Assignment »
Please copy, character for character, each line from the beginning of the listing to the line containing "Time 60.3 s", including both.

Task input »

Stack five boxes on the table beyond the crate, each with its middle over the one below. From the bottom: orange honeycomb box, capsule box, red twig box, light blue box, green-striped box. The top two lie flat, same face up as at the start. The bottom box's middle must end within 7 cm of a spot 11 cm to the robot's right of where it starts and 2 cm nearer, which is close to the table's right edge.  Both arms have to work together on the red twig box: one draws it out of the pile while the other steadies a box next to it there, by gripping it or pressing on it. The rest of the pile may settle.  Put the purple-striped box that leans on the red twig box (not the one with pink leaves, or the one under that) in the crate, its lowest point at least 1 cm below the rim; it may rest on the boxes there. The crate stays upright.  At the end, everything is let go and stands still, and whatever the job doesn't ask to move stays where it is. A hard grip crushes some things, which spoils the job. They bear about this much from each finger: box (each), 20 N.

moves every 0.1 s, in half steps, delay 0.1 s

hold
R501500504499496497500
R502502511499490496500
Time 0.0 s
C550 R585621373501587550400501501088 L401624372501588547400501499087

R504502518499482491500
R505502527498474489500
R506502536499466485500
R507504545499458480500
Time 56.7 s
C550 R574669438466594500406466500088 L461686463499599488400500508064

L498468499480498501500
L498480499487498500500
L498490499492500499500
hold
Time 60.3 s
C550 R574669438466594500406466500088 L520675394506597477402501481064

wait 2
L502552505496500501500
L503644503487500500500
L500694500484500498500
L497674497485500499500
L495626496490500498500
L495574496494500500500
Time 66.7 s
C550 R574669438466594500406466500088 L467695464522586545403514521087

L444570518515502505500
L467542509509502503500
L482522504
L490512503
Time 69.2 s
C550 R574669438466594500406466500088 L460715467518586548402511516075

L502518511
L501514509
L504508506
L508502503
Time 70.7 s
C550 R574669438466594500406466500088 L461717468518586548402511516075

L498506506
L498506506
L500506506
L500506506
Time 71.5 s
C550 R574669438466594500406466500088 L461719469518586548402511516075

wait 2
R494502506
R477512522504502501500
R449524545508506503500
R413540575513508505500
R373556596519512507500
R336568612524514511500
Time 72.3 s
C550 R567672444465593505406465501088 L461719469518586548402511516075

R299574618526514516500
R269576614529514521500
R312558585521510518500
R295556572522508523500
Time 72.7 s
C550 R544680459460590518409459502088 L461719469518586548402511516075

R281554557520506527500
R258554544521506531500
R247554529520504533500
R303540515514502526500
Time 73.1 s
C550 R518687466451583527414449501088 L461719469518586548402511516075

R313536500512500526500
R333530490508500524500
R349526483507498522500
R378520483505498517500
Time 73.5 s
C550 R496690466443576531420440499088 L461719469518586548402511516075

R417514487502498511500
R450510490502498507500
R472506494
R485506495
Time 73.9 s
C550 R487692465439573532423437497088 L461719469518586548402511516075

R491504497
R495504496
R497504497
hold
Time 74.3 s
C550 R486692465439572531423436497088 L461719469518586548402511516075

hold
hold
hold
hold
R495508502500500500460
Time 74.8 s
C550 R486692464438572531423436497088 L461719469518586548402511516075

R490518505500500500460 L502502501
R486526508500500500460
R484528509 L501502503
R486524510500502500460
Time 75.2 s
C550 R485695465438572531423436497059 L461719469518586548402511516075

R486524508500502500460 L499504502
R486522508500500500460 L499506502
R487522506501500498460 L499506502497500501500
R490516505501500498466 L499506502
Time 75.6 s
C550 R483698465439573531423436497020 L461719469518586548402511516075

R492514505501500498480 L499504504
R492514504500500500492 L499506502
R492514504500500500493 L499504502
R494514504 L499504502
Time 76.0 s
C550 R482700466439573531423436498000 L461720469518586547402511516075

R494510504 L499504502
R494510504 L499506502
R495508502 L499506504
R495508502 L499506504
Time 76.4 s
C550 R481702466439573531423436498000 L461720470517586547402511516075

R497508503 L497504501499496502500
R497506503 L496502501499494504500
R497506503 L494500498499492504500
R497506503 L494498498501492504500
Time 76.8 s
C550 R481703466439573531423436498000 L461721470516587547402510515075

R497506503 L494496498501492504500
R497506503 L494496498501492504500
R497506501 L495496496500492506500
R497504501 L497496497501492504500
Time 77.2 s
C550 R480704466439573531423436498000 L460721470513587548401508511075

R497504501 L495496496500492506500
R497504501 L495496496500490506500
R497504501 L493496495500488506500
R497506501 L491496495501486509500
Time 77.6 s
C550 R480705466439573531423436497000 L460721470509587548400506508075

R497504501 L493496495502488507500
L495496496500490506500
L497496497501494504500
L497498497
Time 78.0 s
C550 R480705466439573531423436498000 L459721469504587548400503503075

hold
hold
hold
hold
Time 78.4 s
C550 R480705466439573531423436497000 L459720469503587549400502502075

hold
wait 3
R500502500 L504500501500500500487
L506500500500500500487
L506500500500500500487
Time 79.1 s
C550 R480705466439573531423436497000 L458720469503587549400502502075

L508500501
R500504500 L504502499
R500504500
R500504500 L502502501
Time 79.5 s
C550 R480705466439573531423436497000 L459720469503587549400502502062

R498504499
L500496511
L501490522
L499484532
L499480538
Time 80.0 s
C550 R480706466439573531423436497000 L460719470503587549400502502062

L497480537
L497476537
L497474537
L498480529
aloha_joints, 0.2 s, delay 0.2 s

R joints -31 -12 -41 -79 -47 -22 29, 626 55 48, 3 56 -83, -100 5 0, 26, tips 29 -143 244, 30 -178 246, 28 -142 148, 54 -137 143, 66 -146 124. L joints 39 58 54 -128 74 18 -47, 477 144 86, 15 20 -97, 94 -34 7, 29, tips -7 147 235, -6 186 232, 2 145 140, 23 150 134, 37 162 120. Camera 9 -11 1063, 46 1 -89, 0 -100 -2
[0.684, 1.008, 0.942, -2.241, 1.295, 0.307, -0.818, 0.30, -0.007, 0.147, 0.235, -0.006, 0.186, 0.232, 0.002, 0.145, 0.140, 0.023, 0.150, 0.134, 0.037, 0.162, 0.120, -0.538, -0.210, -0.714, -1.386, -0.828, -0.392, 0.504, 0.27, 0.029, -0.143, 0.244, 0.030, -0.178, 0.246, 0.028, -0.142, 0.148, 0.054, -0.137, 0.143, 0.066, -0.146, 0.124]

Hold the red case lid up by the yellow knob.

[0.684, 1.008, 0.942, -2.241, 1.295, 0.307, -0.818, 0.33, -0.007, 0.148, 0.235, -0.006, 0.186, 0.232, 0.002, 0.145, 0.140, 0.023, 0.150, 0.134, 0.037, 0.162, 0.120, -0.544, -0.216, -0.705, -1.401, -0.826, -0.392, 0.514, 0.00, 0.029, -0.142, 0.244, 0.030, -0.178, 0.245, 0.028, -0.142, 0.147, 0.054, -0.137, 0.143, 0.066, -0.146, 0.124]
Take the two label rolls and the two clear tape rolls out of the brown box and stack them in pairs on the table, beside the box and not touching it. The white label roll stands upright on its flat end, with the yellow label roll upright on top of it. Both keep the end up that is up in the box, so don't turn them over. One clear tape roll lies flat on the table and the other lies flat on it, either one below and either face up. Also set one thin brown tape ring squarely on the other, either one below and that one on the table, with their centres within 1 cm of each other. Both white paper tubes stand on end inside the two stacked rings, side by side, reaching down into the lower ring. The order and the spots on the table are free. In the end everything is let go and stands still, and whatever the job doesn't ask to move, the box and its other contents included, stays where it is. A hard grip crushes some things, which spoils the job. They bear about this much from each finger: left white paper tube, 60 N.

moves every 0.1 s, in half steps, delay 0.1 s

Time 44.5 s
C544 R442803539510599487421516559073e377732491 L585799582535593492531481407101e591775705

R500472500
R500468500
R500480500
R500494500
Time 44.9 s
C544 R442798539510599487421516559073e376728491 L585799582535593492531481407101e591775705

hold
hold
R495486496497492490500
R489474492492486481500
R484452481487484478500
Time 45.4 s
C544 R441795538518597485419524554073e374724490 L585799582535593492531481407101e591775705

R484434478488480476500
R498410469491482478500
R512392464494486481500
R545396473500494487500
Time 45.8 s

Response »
Stack five boxes on the table beyond the crate, each with its middle over the one below. From the bottom: orange honeycomb box, capsule box, red twig box, light blue box, green-striped box. The top two lie flat, same face up as at the start. The bottom box's middle must end within 7 cm of a spot 11 cm to the robot's right of where it starts and 2 cm nearer, which is close to the table's right edge.  Both arms have to work together on the red twig box: one draws it out of the pile while the other steadies a box next to it there, by gripping it or pressing on it. The rest of the pile may settle.  Put the purple-striped box that leans on the red twig box (not the one with pink leaves, or the one under that) in the crate, its lowest point at least 1 cm below the rim; it may rest on the boxes there. The crate stays upright.  At the end, everything is let go and stands still, and whatever the job doesn't ask to move stays where it is. A hard grip crushes some things, which spoils the job. They bear about this much from each finger: box (each), 20 N.

moves every 0.1 s, in half steps, delay 0.1 s

hold
R501500504499496497500
R502502511499490496500
Time 0.0 s
C550 R585621373501587550400501501088 L401624372501588547400501499087

R504502518499482491500
R505502527498474489500
R506502536499466485500
R507504545499458480500
Time 56.7 s
C550 R574669438466594500406466500088 L461686463499599488400500508064

L498468499480498501500
L498480499487498500500
L498490499492500499500
hold
Time 60.3 s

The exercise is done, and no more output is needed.